Le syndrome de Gougerot-Sjögren est-il mortel ?
Cette maladie touche particulièrement les femmes après 40 ans.
Le syndrome de Gougerot-Sjögren est une maladie auto-immune caractérisée par une diminution des sécrétions de larmes et de salive entraînant un syndrome sec pouvant toucher différents organes et viscères. Il s'agit d'une maladie rare touchant un peu moins d'un adulte sur 10 000 et "principalement les femmes" après 40 ans, nous informe le Dr Rakiba Belkhir, rhumatologue à l'hôpital Bicêtre. "On a beaucoup étudié le rôle des hormones sexuelles pour tenter de comprendre cette différence de prévalence entre les femmes et les hommes mais pour l'instant on n'a pas la réponse. Ce que l'on sait, c'est qu'il y a souvent un terrain génétique, c'est-à-dire qu'au sein d'une même famille de patients, certains vont avoir un syndrome de Gougerot-Sjögren, d'autres vont avoir des maladies auto-immunes différentes. C'est une maladie polygénique, ce qui signifie qu'il y a plein de gènes qui sont incriminés et quand on l'a, on ne le transmet pas systématiquement à ses enfants", précise la rhumatologue. Le syndrome de Gougerot-Sjögren, également appelé syndrome sec auto-immun, est une maladie rare qui se caractérise par la présence d'auto-anticorps, c'est-à-dire d'anticorps qui sont dirigés contre nos propres cellules. La maladie peut apparaître, à l'occasion d'un stress, d'une grossesse ou encore d'une infection virale.
Quels sont les symptômes ?
La maladie entraîne une réduction voire un arrêt complet de la sécrétion de certaines glandes du corps humain, notamment les glandes salivaires, lacrymales, vaginales et digestives. Ceci est responsable d'une sécheresse cutanée, d'une sécheresse oculaire, d'une sécheresse buccale. Les symptômes oculaires sont des picotements oculaires, impression de grain de sable dans les yeux, l'absence de larmes, des kératites à répétition. La sécheresse buccale et/ou oculaire est invalidante, obligeant le patient à boire la nuit et souvent à mettre des gouttes lubrifiantes dans les yeux. Les autres symptômes sont les douleurs (articulaires notamment) et la fatigue. "Une biopsie des petites glandes salivaires au niveau de la lèvre inférieure (sous anesthésie locale) va permettre d'aider au diagnostic en recherchant une inflammation à ce niveau-là" commente le Dr Rakiba Belkhir. Ce syndrome peut être isolé ou associé à d'autres pathologies auto-immunes comme la polyarthrite rhumatoïde ou le lupus érythémateux disséminé.
Des risques de lymphome ?
Le lymphome apparaît chez 5 % des patients, ce qui signifie que 5 personnes sur 100 pourraient développer un lymphome. Il s'agit d'un lymphome très particulier qui touche en particulier la parotide, glande salivaire la plus importante du corps, et qui est généralement de très bon pronostic. "Ce sont tellement des lymphomes de bas grade que de nombreux médecins ne traitent pas, ils se contentent de les surveiller. D'autres équipes les traitent avec des chimiothérapies allégées comme il s'agit d'un lymphome peu agressif. Le lymphome est un reflet de la maladie qui indique que le syndrome de Sjögren est très actif sur le plan immunitaire, il se développe à cette occasion", rassure la rhumatologue.
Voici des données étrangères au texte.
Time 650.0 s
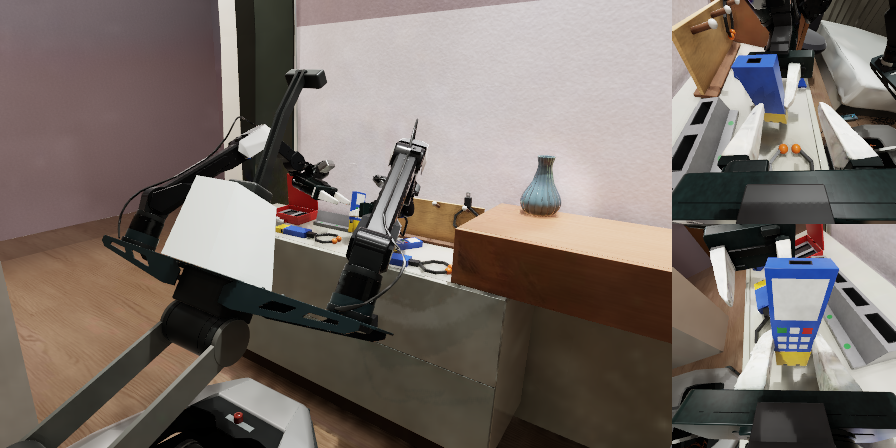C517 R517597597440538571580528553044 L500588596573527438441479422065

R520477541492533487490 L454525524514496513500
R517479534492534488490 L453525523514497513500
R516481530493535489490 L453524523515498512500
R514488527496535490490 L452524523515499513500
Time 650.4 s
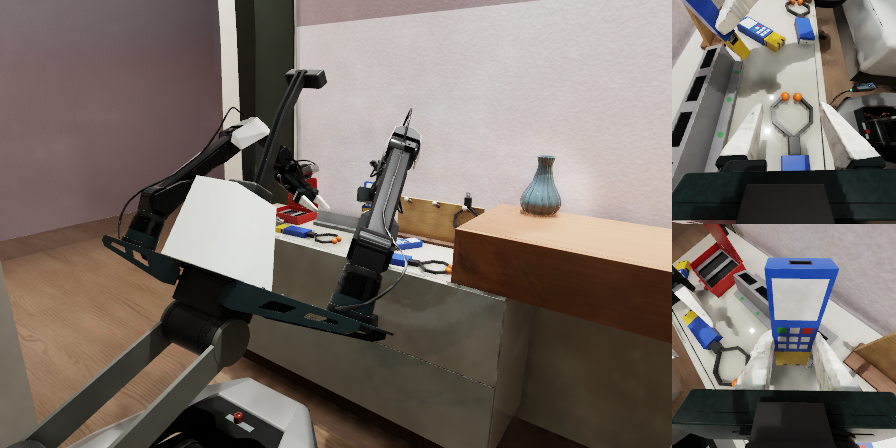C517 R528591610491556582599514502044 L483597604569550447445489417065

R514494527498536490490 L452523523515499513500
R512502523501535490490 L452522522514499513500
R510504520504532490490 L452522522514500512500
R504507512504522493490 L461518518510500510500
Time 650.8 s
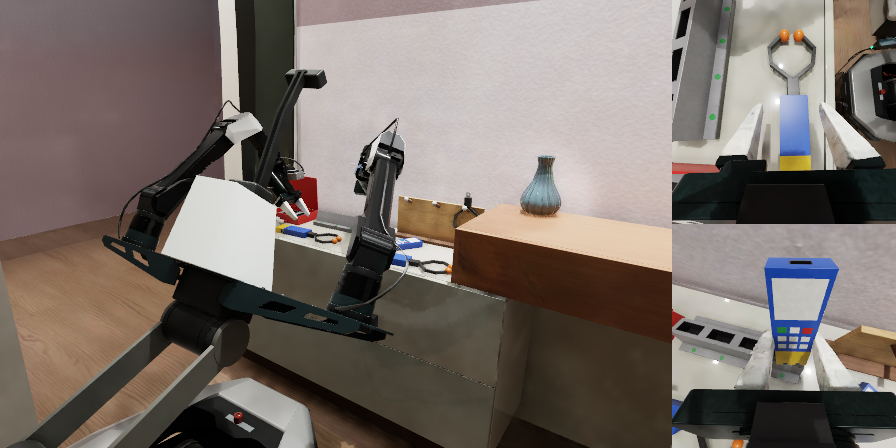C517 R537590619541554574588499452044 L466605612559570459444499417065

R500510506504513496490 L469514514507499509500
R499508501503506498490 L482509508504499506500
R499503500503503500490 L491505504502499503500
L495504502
Quels sont les traitements ?
Le traitement de cette maladie reste difficile, aucun ne permet de la soigner. Les traitements proposés ciblent les symptômes. "C'est une maladie qui va toucher les patients de façon très différente. Certains vont n'avoir que des douleurs et de la sécheresse buccale et oculaire. D'autres vont développer des formes plus sévères qui vont toucher les poumons ou le rein, explique la spécialiste. De nombreux essais ont été effectués avec des médicaments qui sont utilisés dans les maladies auto-immunes, notamment le Plaquénil®, mais il ne fonctionne pas sur tout le monde donc nous n'avons pas de traitement de référence. D'où l'importance des essais cliniques qui sont en cours actuellement. On va juste prendre en charge les symptômes : la douleur avec des anti-inflammatoires et des antidouleurs, la sécheresse oculaire avec des collyres, la sécheresse buccale avec de la pilocarpine ".
Quelle espérance de vie ?
Le syndrome altère la qualité de vie des malades mais n'a pas d'impact sur le pronostic vital en l'absence de complication plus grave. La principale complication systémique est la survenue de lymphome qui est environ 10 fois plus fréquente que dans la population générale. Cependant sa fréquence reste faible : 5 % des patients
Des risques si on est enceinte ?
"Le syndrome de Sjögren ne pose pas de problème particulier chez la patiente pendant la grossesse dans le sens où elle ne va pas faire plus de poussées. En revanche, il peut avoir un effet négatif sur le fonctionnement cardiaque du fœtus quand on découvre les anticorps SSA (syndrome sec A) avant et pendant la grossesse ", prévient le Dr Rakiba Belkhir. Une surveillance particulière va donc être instaurée, notamment par une écho-cardiographie fœtale au deuxième et troisième trimestre pour dépister cette anomalie. Si elle est avérée, des traitements seront mis en place. Le risque principal pour l'enfant, c'est d'avoir un pacemaker dès la naissance pour améliorer la conduction du cœur.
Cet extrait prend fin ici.